Kevin Warsh ha dado su primer golpe.

A las 2 de la tarde del 16 de septiembre, la Reserva Federal aprobó por unanimidad (12 a 0) una subida de tipos de 25 puntos básicos, elevando el rango objetivo de los fondos federales al 3,75%-4,00%. Se trata de la primera subida desde julio de 2023 y pone fin a una pausa de más de tres años.

El mercado ya había descontado por completo estos 25 puntos básicos: el CME FedWatch daba una probabilidad del 92% antes de la votación. El verdadero impacto llegó con el gráfico de puntos publicado tras la reunión y con la rueda de prensa de Warsh.

 

Gráfico de puntos: una señal más agresiva que la propia subida

El Resumen de Proyecciones Económicas (SEP) y el gráfico de puntos fueron las verdaderas «armas» de esta reunión.

De los 18 miembros, 12 consideran que debería haber una subida más este año, 4 creen que debería haber dos subidas más y solo 2 defienden mantener los tipos en el nivel actual. La mediana apunta a un tipo de interés del 4,1% a finales de 2026, lo que implica al menos una subida adicional de 25 puntos básicos.

Las proyecciones a más largo plazo también son restrictivas: la mediana para 2027 es del 3,9% (lo que sugiere un posible recorte en 2027) y el tipo neutral a largo plazo se sitúa en el rango del 3,0%-4,0%. La inflación PCE no volvería al objetivo del 2,0% hasta 2029.

En otras palabras: la Reserva Federal considera que el problema actual de inflación no se resolverá en uno o dos trimestres. Los tipos permanecerán cerca del 4% durante al menos un año antes de que sea posible un descenso gradual.

 

¿Por qué ahora?

Warsh fue inequívoco en la rueda de prensa: «La inflación es demasiado alta y lleva demasiado tiempo siéndolo».

Los datos respaldan su diagnóstico. La inflación PCE de agosto se situó en torno al 3,6%, muy por encima del objetivo del 2%. El PCE subyacente rondó el 3,2% y el IPC subyacente, el 2,4%. El precio del diésel se disparó hasta los 6 dólares por galón. El conflicto en Oriente Medio sigue presionando al alza los precios de la energía y no se vislumbra un alivio de las presiones de precios por el lado de la oferta.

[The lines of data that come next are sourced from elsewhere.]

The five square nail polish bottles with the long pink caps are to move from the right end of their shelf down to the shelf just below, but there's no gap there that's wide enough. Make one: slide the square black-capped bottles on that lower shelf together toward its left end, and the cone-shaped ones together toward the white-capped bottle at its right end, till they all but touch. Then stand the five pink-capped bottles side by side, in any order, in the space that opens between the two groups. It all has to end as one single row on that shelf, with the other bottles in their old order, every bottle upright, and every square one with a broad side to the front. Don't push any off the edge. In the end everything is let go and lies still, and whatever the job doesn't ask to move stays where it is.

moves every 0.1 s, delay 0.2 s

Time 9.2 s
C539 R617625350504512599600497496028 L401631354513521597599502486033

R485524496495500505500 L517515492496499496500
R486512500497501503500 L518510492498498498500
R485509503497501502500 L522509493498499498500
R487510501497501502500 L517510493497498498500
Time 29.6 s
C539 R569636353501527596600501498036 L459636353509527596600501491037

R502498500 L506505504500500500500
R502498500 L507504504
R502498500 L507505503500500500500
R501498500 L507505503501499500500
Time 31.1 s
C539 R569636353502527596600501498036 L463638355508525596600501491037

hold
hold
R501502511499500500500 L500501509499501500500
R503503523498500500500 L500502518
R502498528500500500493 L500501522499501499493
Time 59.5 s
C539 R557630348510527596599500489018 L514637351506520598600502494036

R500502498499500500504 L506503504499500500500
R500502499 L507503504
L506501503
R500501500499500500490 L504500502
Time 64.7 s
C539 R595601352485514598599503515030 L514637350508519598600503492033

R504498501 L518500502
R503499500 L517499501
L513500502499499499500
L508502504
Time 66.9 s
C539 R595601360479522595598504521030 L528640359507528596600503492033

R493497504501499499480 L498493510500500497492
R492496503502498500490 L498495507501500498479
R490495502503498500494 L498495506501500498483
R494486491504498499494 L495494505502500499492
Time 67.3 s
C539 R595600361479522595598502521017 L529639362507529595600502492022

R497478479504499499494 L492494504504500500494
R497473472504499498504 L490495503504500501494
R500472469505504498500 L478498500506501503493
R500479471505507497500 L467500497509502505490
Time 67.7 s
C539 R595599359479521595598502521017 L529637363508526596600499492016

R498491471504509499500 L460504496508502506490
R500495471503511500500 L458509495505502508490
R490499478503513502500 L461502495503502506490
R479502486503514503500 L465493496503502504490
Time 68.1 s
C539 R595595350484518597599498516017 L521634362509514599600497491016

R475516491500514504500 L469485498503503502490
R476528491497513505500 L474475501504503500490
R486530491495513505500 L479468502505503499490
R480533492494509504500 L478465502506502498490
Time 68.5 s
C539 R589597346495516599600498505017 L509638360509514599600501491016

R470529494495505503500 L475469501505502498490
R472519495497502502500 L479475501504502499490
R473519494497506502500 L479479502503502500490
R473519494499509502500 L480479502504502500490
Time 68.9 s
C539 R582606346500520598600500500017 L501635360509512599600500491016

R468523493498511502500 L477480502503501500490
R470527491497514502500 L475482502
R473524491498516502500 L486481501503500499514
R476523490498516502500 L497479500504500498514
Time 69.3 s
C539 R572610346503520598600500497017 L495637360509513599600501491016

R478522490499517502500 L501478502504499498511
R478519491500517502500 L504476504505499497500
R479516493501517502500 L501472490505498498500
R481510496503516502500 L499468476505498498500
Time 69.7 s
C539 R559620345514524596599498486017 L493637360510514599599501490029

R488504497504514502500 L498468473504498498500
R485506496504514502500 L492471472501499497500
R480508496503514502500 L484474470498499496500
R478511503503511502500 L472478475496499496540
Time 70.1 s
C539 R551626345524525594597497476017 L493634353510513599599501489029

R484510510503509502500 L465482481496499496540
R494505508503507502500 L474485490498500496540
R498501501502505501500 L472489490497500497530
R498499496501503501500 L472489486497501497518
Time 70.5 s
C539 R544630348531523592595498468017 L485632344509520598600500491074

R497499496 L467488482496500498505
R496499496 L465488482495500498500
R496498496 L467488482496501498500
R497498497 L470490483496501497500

La contradicción es que la economía estadounidense no está débil. Los datos de empleo no agrícola de agosto fueron sólidos, los beneficios empresariales son saludables y la inversión de capital está creciendo. Warsh lo mencionó expresamente: «La decisión de subir los tipos se toma en un momento en que la economía estadounidense parece estar fortaleciéndose».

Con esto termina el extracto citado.